Actually trying to dent the lethally fortified armor of Southern white supremacy was another matter, which fell to idealistic, impassioned, flawed, and, in Gilmore's recounting, enormously intriguing crusaders like Lovett Fort-Whiteman of Texas, the first black American to pledge allegiance to Soviet communism, and the biracial lesbian Pauli Murray, a youthful firebrand who becomes the book's exceedingly complex heroine, partly through her unbowed resistance to all strictures.

Fort-Whiteman and Murray loom largest among a cast teeming with characters known (A. Philip Randolph, Langston Hughes) and obscure. Now and then major figures like Bayard Rustin or Ella Baker or Eugene Debs flit through Gilmore's view with scant comment, not requiring introduction for readers already versed in civil rights or leftist history, but those approaching the terrain afresh might crave a pinch more context. On the whole, however, Gilmore weaves her many participants nimbly into and out of a forward-flowing narrative told in the most personable voice, adorned by such turns of phrase as “taken at the flood” or “smack dab in the middle.”

The portraits of Fort-Whiteman and Murray add up to a sobering contrast. Fort-Whiteman, who dominates the first third of “Defying Dixie,” was a man given to extremes, a sojourner caught in communism's magnetic pull. He founded the American Negro Labor Congress at the Comintern's behest, recruited Yanks for the Communist University of the Toilers of the East, came under intense FBI surveillance, and decamped at length to Russia, only to be swept in the 1937 Great Purges to the frozen gulag, meeting a horrific, senseless end. Gilmore notes, “Often one-half of those sentenced to Kolyma died before they arrived. Then the mortality rate increased.”
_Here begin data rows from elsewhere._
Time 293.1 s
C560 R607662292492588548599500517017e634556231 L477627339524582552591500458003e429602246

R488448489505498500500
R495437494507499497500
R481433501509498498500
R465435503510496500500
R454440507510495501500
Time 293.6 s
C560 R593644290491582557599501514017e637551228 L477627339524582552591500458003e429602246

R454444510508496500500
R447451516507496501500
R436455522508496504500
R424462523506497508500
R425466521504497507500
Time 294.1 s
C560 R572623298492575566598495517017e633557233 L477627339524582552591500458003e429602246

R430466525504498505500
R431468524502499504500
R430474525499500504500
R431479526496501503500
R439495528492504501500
Having brought us to this abyss, “Defying Dixie,” in its latter two-thirds, lifts us back up on the inspiriting wings of Pauli Murray, who embarked in youth on a lifelong career of social change. After a minor early flirtation in the mid-'30s with a red splinter group, which would dog her for years to come, she boldly nominated herself to help jump-start the NAACP's drive to desegregate Southern higher education by applying to graduate study at the University of North Carolina in 1938, intending to break its color bar. Instead the school firmly, though not unreservedly, upheld Jim Crow, while Murray's would-be counsel Thurgood Marshall, then a junior attorney with the NAACP, passed on the case.
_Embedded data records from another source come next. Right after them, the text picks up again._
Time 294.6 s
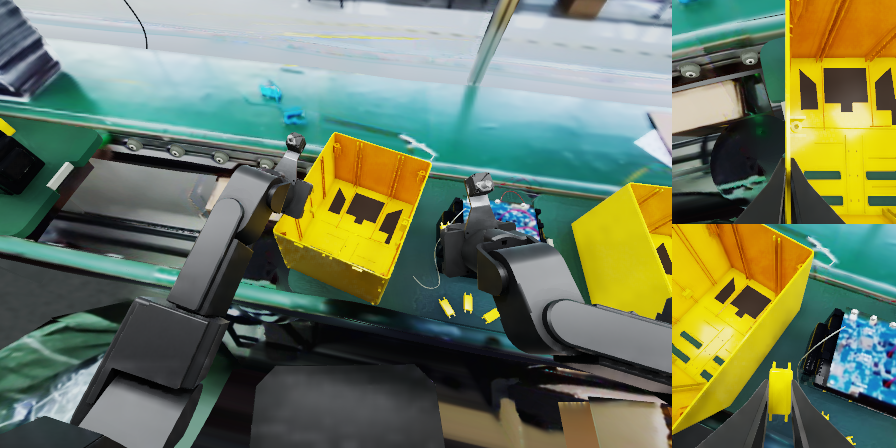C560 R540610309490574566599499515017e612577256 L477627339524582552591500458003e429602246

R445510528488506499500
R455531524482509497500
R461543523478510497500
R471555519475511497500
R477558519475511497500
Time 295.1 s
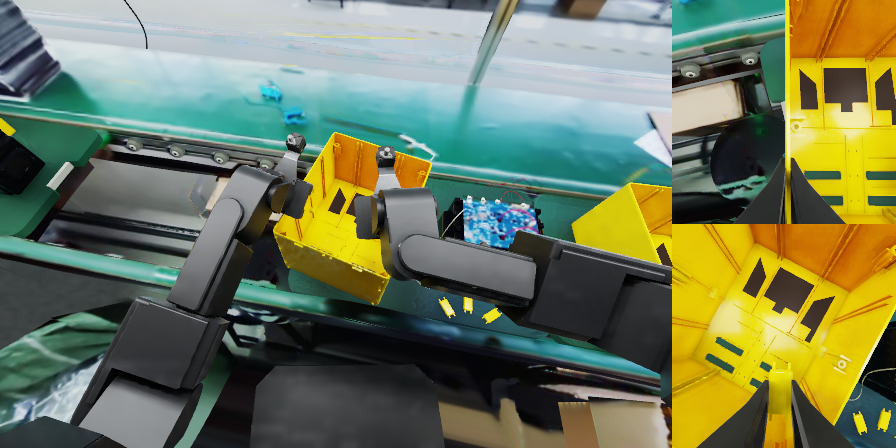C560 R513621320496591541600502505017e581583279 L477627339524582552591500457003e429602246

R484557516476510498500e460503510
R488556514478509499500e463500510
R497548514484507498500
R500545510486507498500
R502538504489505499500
Gilmore contends that homophobic qualms over Murray's sexuality and gender identity – in youth she sporadically passed as male, a persona she privately called “The Dude” – were the true basis for the NAACP's decision not to support her bid at Chapel Hill. Conceding that “[w]e cannot know what… Marshall knew or what he revealed,” Gilmore proposes that he may have told Murray “something far more personal, that… she did not conform to feminine standards.” Incensed yet undaunted, Murray blazed her way through numerous grassroots campaigns that prefigured the popular mobilizations of the '50s and '60s, meanwhile graduating valedictorian from Howard University School of Law and sustaining a vividly mutual friendship with Eleanor Roosevelt, who more than once received her for tea at the White House.
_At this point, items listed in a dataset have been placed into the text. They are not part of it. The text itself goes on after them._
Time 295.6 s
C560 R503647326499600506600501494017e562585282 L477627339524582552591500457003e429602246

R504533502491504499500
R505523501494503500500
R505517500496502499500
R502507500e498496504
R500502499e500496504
Even if Murray wasn't quite unknown or neglected before now – Lillian Faderman devotes a few pages to her in “To Believe in Women” and a 1944 essay of Murray's appears in the Library of America's “Reporting Civil Rights” anthology – Gilmore's nuanced portrait is an altogether solid nomination to the Hall of Fierce. Yet no less valuable is Gilmore's recognition of communism's role, despite the tragic Stalinist turn, in helping early civil rights activists to envision and expound a political horizon of full and equal human rights, when many other foes of segregation still sought to accommodate Jim Crow with plodding gradualist reforms rather than fundamental, urgent change .

Surveying the paths opened by Murray and other committed activists, Gilmore concludes on the ringing note, “Our responsibility to freedom is to challenge its limitations whenever and wherever we encounter them.” A fine thought to bear in mind as we keep our date with history this November.